D. Applying the s. 11(b) Framework
(a) Introduction
[21] As summarized by a unanimous Supreme Court in R. v. Godin, supra, at para. 18:
Whether delay has been unreasonable is assessed by looking at the length of the delay, less any periods that have been waived by the defence, and then by taking into account the reasons for the delay, the prejudice to the accused, and the interests that s. 11(b) seeks to protect.

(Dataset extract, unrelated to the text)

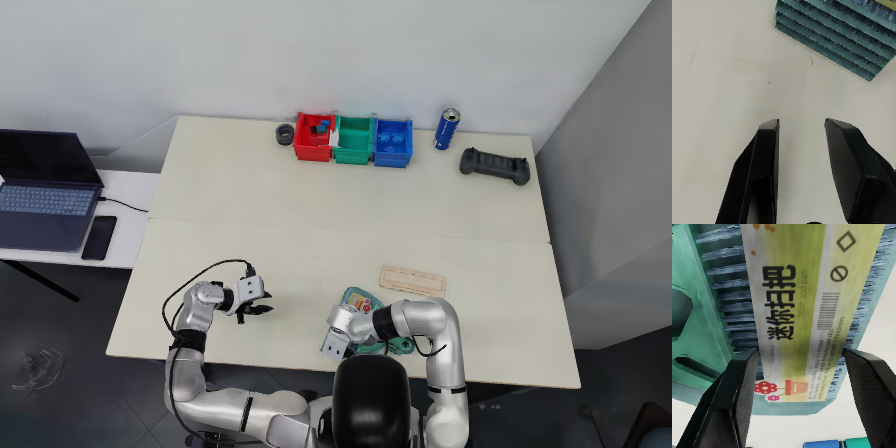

The "length of the delay" for the instant s. 11(b) analysis is the period between February 6, 2012 (the date the Information charging the defendant was sworn) and April 15, 2013 (the defendant's second scheduled trial date). The Crown rightly concedes that this global delay of some 14.3 months attracts constitutional scrutiny. It is also acknowledged that there has been no waiver of s. 11(b) protection for any of the intervals that compose this delay; accordingly, the total delay for purposes of constitutional reckoning remains 14.3 months. None of this delay is attributable to the conduct of the defendant. Its explanation falls to three heads of consideration: the inherent time requirements of the case, the actions of the Crown and limits on institutional resources. Prejudice to the defendant must, of course, be factored into the ultimate assessment of whether the pre-trial delay is unreasonable, as must consideration of the societal interests that s. 11(b) is intended to protect.
(b) The Reasons for the Delay
(i) Inherent Time Requirements of the Case
[22] This is a routine case of care and control while impaired and while having an excessive BAC. Neither party suggests that there are any unusual or complex facets to its prosecution or defence. There have been no notices of expert witnesses. Although I have not been provided with a copy of the Crown brief, there seems no reason to believe that its prosecution can involve much more than the testimony of the officers who first attended on the defendant, the on-scene and booking room videotape evidence, if any, and the certificate of analysis of a qualified breath technician. Even if a constitutional argument is advanced, counsel, following a Crown pre-trial meeting, are agreed that no more than one day, by way of a blended proceeding, is required for a full trial of the matter, including any Charter motions.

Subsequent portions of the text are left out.